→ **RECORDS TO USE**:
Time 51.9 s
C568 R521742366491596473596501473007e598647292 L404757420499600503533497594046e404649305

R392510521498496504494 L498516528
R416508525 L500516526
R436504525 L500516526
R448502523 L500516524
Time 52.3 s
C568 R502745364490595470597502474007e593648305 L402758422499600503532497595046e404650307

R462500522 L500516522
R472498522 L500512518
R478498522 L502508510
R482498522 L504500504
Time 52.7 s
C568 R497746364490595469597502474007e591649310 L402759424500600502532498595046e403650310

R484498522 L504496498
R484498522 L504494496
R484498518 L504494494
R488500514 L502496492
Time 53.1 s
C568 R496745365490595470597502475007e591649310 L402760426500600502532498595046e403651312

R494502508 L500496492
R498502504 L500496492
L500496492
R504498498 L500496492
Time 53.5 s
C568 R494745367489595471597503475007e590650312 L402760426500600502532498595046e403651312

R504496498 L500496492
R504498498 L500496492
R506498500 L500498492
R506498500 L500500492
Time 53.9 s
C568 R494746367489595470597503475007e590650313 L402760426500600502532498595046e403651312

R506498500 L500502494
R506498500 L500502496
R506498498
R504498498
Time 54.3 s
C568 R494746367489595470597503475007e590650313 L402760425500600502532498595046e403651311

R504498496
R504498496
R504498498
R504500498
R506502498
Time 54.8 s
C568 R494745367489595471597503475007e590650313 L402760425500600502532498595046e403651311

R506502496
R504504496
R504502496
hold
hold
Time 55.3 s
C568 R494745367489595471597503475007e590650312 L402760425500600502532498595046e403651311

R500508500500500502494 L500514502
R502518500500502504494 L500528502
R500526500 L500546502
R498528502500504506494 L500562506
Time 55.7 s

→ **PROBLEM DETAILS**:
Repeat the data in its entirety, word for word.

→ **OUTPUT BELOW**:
Time 51.9 s
C568 R521742366491596473596501473007e598647292 L404757420499600503533497594046e404649305

R392510521498496504494 L498516528
R416508525 L500516526
R436504525 L500516526
R448502523 L500516524
Time 52.3 s
C568 R502745364490595470597502474007e593648305 L402758422499600503532497595046e404650307

R462500522 L500516522
R472498522 L500512518
R478498522 L502508510
R482498522 L504500504
Time 52.7 s
C568 R497746364490595469597502474007e591649310 L402759424500600502532498595046e403650310

R484498522 L504496498
R484498522 L504494496
R484498518 L504494494
R488500514 L502496492
Time 53.1 s
C568 R496745365490595470597502475007e591649310 L402760426500600502532498595046e403651312

R494502508 L500496492
R498502504 L500496492
L500496492
R504498498 L500496492
Time 53.5 s
C568 R494745367489595471597503475007e590650312 L402760426500600502532498595046e403651312

R504496498 L500496492
R504498498 L500496492
R506498500 L500498492
R506498500 L500500492
Time 53.9 s
C568 R494746367489595470597503475007e590650313 L402760426500600502532498595046e403651312

R506498500 L500502494
R506498500 L500502496
R506498498
R504498498
Time 54.3 s
C568 R494746367489595470597503475007e590650313 L402760425500600502532498595046e403651311

R504498496
R504498496
R504498498
R504500498
R506502498
Time 54.8 s
C568 R494745367489595471597503475007e590650313 L402760425500600502532498595046e403651311

R506502496
R504504496
R504502496
hold
hold
Time 55.3 s
C568 R494745367489595471597503475007e590650312 L402760425500600502532498595046e403651311

R500508500500500502494 L500514502
R502518500500502504494 L500528502
R500526500 L500546502
R498528502500504506494 L500562506
Time 55.7 s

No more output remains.